Right—so you don’t lose money until you take it out. Say I took it out, and now stocks are on sale; can I put it back?
You can. Because they actually said that—for 2020 only—as long as you put back any distributions that you’ve taken so far by Aug. 31, 2020, it will be treated like you never took it out.
There has to be a catch here …
There’s a little bit of a catch, because of course most people have withholding taken off of their IRA payments, and if you had federal or state withholding taken off, that amount might not be able to be put back in.
Anything else on changes with the distribution rules?

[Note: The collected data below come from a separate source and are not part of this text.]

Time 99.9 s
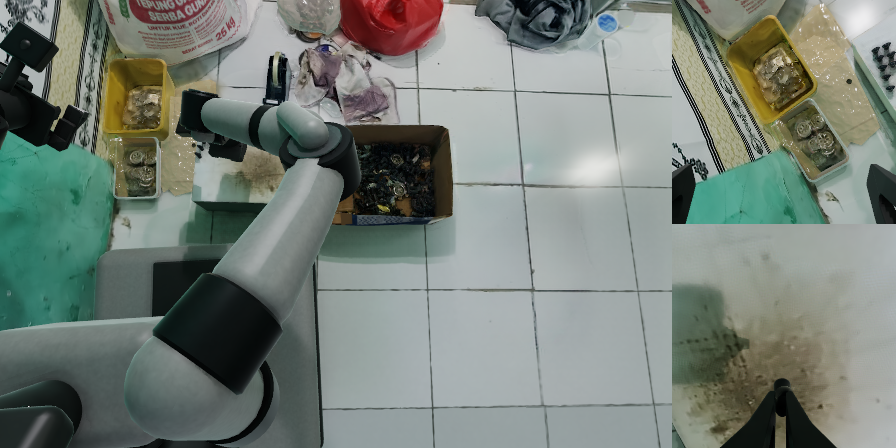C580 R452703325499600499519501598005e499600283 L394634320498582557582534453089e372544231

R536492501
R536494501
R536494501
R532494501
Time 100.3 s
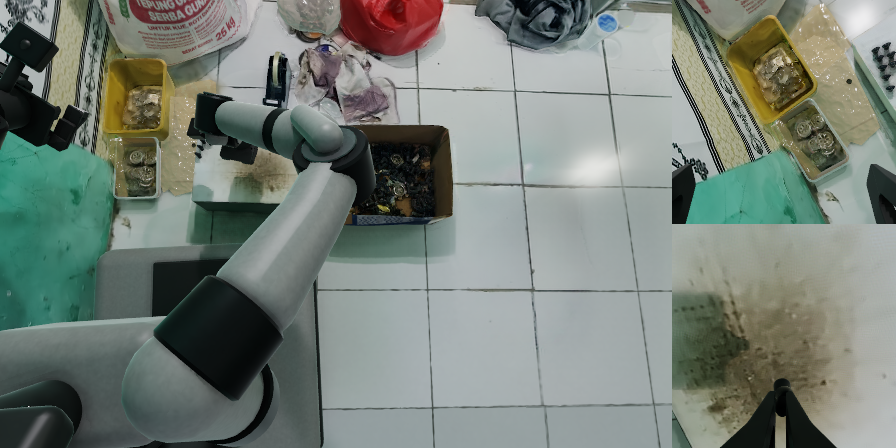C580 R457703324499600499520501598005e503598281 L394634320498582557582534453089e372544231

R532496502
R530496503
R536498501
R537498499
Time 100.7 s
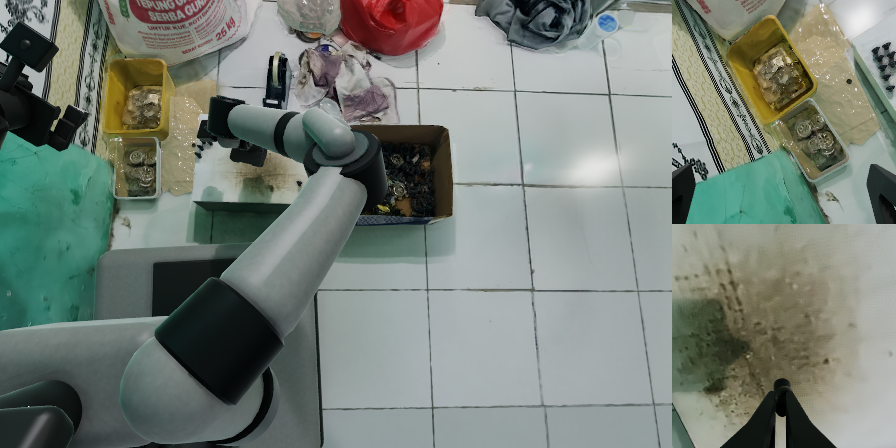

I think a lot of that covers it. But one thing that I kind of want to go back to is those QCDs, or qualified charitable distributions. As a reminder, this is a way that people over 70 ½ can have their IRA funds transferred directly to a charity and take a deduction, even if they don’t itemize. And with the itemized deduction (you know, the standard deduction) being a fairly high threshold now, a lot of people are taking the standard deduction, but this is a way to take a deduction without having to itemize.
So, even though the age for distributions changed from 70 ½ to 72 for people who have to take those required distributions, the age is still 70 ½ for people that want to transfer money right from their IRAs directly to a charity and essentially get a deduction for it. If you want more information on that, though, I would suggest going to our website, because we have a lot of good information on that. And of course, everybody’s circumstances are different; nobody’s circumstances are the same.